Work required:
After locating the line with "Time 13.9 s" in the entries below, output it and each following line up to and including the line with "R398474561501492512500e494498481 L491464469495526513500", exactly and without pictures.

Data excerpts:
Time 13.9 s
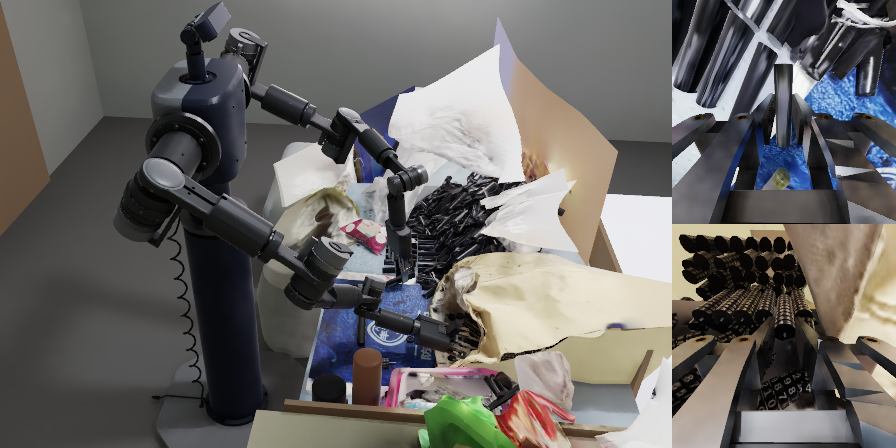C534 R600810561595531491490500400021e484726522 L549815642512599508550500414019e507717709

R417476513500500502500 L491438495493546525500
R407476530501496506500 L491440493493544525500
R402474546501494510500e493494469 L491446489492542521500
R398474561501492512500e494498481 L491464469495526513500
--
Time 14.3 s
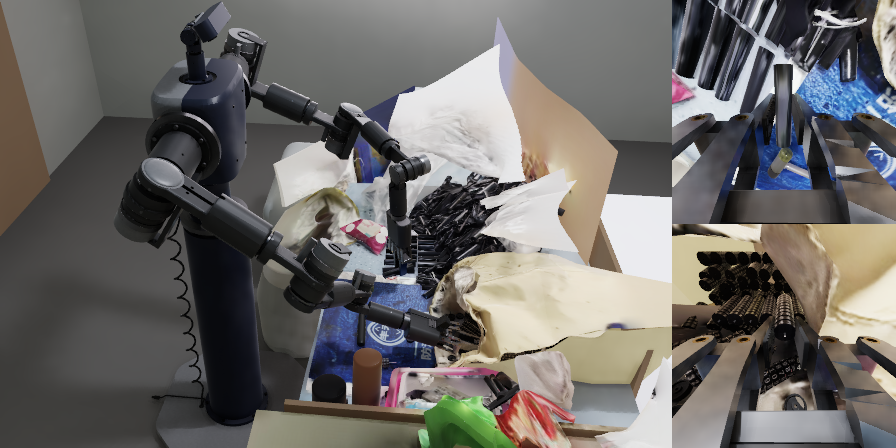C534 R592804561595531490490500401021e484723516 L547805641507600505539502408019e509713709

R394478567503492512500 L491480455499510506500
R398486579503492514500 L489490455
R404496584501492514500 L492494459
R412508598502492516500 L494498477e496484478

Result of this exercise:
Time 13.9 s
C534 R600810561595531491490500400021e484726522 L549815642512599508550500414019e507717709

R417476513500500502500 L491438495493546525500
R407476530501496506500 L491440493493544525500
R402474546501494510500e493494469 L491446489492542521500
R398474561501492512500e494498481 L491464469495526513500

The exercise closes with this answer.